The fact that the alleged beating of a journalist in Srinagar by the security guards of state Agriculture Minister Ghulam Nabi Lone on June 22 made the headlines was surprising. The media fraternity in Kashmir have never been too bothered in the past by journalists getting thrashed. What was different this time? Was it some newfound unity or was it a case of selective indignation?
The incident occurred when Lone’s security guards became violent with senior journalist Javid Malik of the leading English daily, Greater Kashmir, during a fracas over his delay in giving way to the cavalcade. "As they were leaving, one of the guards passed lewd remarks at my wife. I chased the minister's motorcade to bring it to his notice," said Malik. The guards kept thrashing him despite his wife’s pleas.
Social media was full of condemnation and expressions of solidarity. Almost all the leading news agencies and newspapers, both national and local, gave prominent coverage to the incident. Undoubtedly, the use of force against a journalist is highly condemnable but I wonder why journalists experience solidarity and unity only when a prominent journalist is involved but not about others? Are the others ‘lesser’ journalists?
The way the media covered the Malik incident gives the impression that this was the first incident of its kind in the Valley when in fact scores of journalists have been brutally beaten, often by different security personnel, while doing their jobs without even a murmur of protest.
Even more surprising was the condemnation expressed by almost all mainstream political parties and even separatist groups, in addition to civil society organizations and trade unions. They all voiced their solidarity, demanded action against Malik’s assailants, and even staged a protest at the historic clock tower in the city centre, Lal Chowk.
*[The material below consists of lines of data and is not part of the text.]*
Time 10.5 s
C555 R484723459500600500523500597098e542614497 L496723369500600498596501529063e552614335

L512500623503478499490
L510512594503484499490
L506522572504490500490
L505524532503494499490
But why was there silence when, on June 26, as journalists and photojournalists reached Old Srinagar’s Nowhatta area to cover the Friday protests, some men believed to be the “henchmen” of a political party, started blaming journalists for triggering chaos every Friday and beat up Kashmir Life’s Photo Chief, Bilal Bahadur and his colleagues?
Photojournalist Javed Dar said: “Never in my 15 years career as photojournalist, have I seen civilians laying their hands on journalists at Nowhatta. Those who pounced on us this Friday didn’t look like locals. They were standing in a separate group and were probably from some political party.”
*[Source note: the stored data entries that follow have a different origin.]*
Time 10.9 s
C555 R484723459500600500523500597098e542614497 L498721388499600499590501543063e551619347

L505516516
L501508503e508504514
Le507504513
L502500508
There has been silence over other incidents too:
· On June 19, Eshan Peer, a photojournalist, was thrashed by the CRPF when he was taking pictures in Sopore.
· On March 27, Kurshid Qureshi was beaten to pulp by the security guards of the Sher-e-Kashmir Institute of Medical Sciences Soura when he urged a security guard to behave decently after he had found the guard beating an attendant at the hospital.
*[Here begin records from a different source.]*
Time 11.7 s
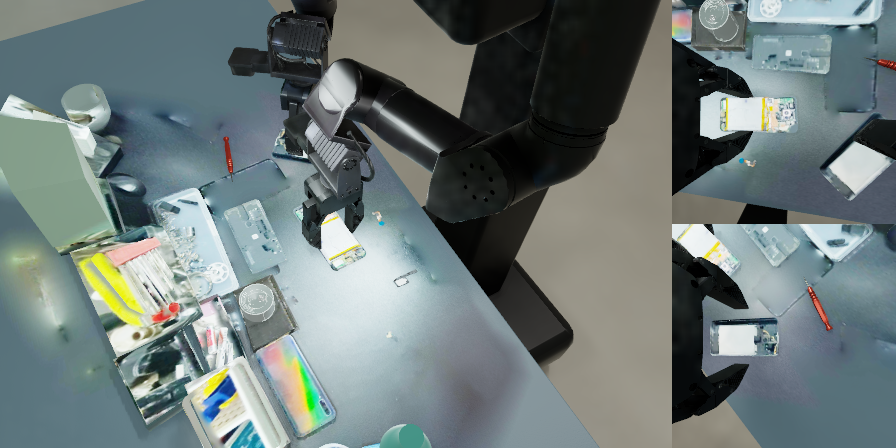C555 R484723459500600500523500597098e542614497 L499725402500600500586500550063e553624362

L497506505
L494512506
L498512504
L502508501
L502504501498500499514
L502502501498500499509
· On March, 26, 2013, photojournalist Muneebul Islam was beaten up by police while covering the protests in Anantnag over the death of a youth.
· On September 27, 2012, Azhar Qadri was allegedly assaulted by a police officer in Srinagar while covering a protest by nursing students at the Old Secretariat.
· On December 3, 2011, Shahid Tantray, a photojournalist, Umer Mehraj, a video-journalist, and two photojournalists Yawar Kabli and Showkat Shafi, were ruthlessly beaten by CRPF personnel and the police in the old quarter.
Barring the media houses they worked for and a brief condemnation from the Photojournalists Association, these journalists found themselves on their own, with the fraternity showing no solidarity or support. Unless journalists in the Valley treat all journalists with the same respect and concern, the ideal of unity will never be created. The reaction to what Malik had to endure was commendable but it must be extended to each and every journalist when such incidents happen.
Moral support from fellow-journalists is all the more essential for journalists working in the Valley where there are daily troubles to deal with and where, whenever there is unrest, journalists are accused of biased, insensitive or provocative reportage from all sides.
It is not easy to work as a journalist at the best of times but it is even harder in the Valley where people refuse to cooperate and tell the truth unless it is on condition of anonymity and where newspapers constantly run the risk of having government advertising withdrawn if their coverage is deemed to be too ‘pro-people’?
Journalists are damned by both sides – by the ruling dispensation if their reports are pro-people and by the people for being government ‘agents’ if they give the latter’s view. Of course, this shows, in a weird sort of way, that they must be doing something right if they are being attacked from all sides. But these working conditions and atmosphere do complicate the lives of journalists immeasurably. In order to deal with these extra pressures, they need to be united, as they have been over Malik’s mistreatment, but they need to demonstrate this unity every time a journalist is treated unlawfully, not just on selective occasions.
(Irfan Quraishi is Bureau Chief, Kashmir, for Day & Night News, a Chandigarh-based national news channel.)